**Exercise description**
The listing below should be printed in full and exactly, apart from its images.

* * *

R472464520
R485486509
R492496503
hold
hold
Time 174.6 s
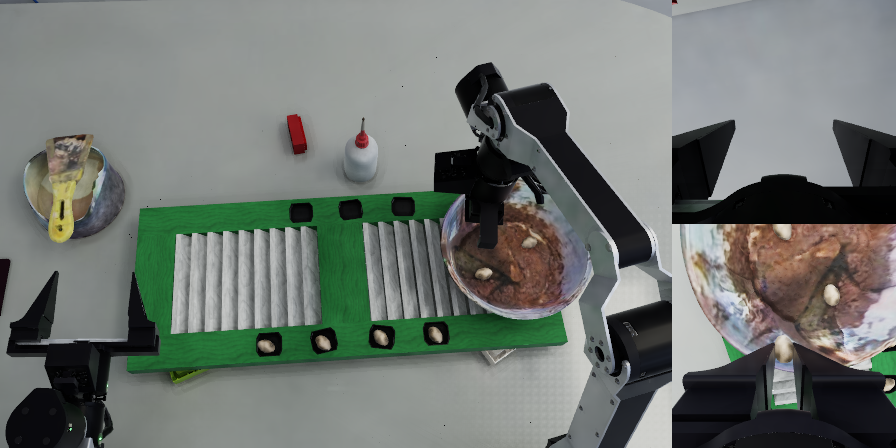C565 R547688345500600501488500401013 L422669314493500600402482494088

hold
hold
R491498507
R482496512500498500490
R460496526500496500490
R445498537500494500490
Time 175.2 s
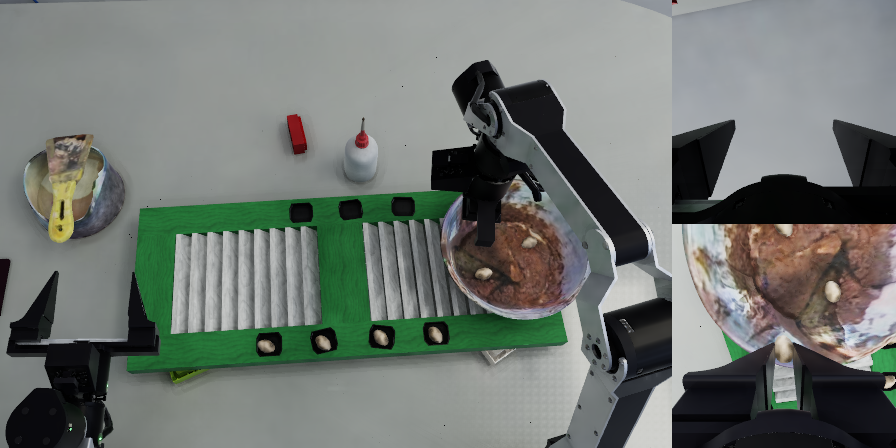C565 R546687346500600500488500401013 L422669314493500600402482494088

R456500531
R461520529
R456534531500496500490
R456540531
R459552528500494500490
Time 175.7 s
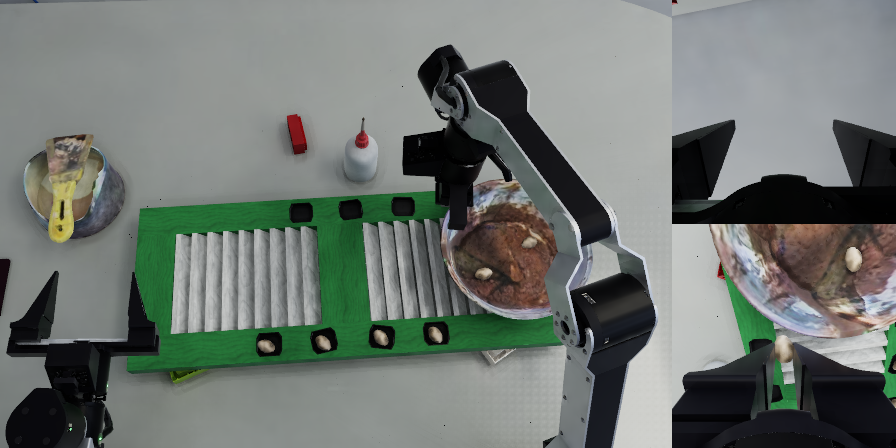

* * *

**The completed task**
R472464520
R485486509
R492496503
hold
hold
Time 174.6 s
C565 R547688345500600501488500401013 L422669314493500600402482494088

hold
hold
R491498507
R482496512500498500490
R460496526500496500490
R445498537500494500490
Time 175.2 s
C565 R546687346500600500488500401013 L422669314493500600402482494088

R456500531
R461520529
R456534531500496500490
R456540531
R459552528500494500490
Time 175.7 s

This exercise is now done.